Magnotherm usa campos magnéticos (começando com geladeiras).
Barocal em Cambridge esmaga cristais de plástico para liberar calor. Eles arrecadaram US$ 10 milhões recentemente.

Este é o futuro?

“A Europa está na vanguarda”, diz Motzki. “Mas precisamos de capital.”

Lindsay Rasmussen da Third Derivative concorda. A tecnologia é promissora. É cedo. Não comprovado em escala. Ela compara isso à energia solar. A pesquisa começa na Europa. A comercialização acontece nos EUA. A fabricação em massa acontece na Ásia.

Onde vai parar o resfriamento de estado sólido? Provavelmente na Ásia, adquiridos por gigantes como Samsung ou Daikin, que observam esses laboratórios como falcões.

O primeiro dia está chegando. Os preços das unidades de janela cairão. Compre-os se quiser.

Mas instalar mais ar condicionado não resolverá o problema de aquecimento da Europa. Nossas cidades são caixas de concreto. Precisamos resfriar as caixas, não apenas os cômodos dentro delas.

Miranda e a IEA defendem uma “hierarquia de resfriamento”:
1. Mantenha primeiro o calor afastado (árvores, sombra, tinta reflexiva).
2. Ventile naturalmente.
3. Use AC apenas onde for crítico (hospitais, escolas, cuidados a idosos).

Paris fez isso antes das Olimpíadas de 2024. Eles canalizaram água fria do rio para o subsolo para resfriar edifícios públicos. Inteligente. Eficiente. Local.
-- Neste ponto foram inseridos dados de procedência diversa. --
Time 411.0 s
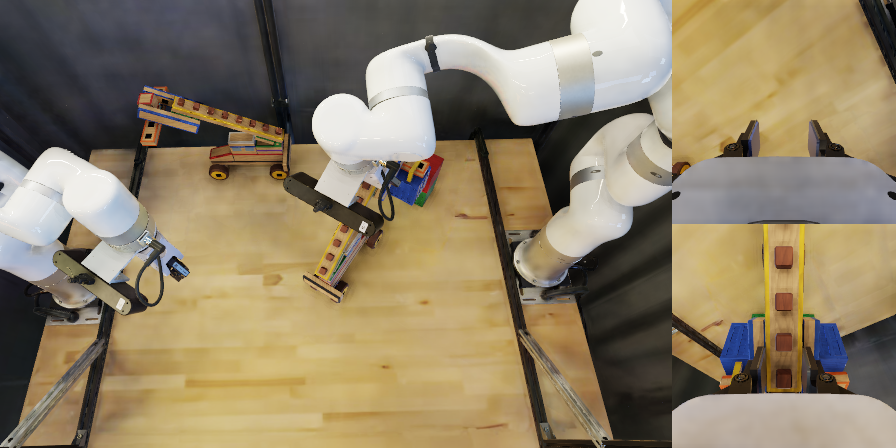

Os decisores políticos estão a começar a perceber que temos de nos adaptar. As ondas de calor estão ficando mais altas.

Podemos construir máquinas melhores. Podemos importar tecnologia do Oriente. Mas vamos plantar as árvores a tempo?

Essa parte depende de nós. E honestamente? Parece que já estamos atrasados.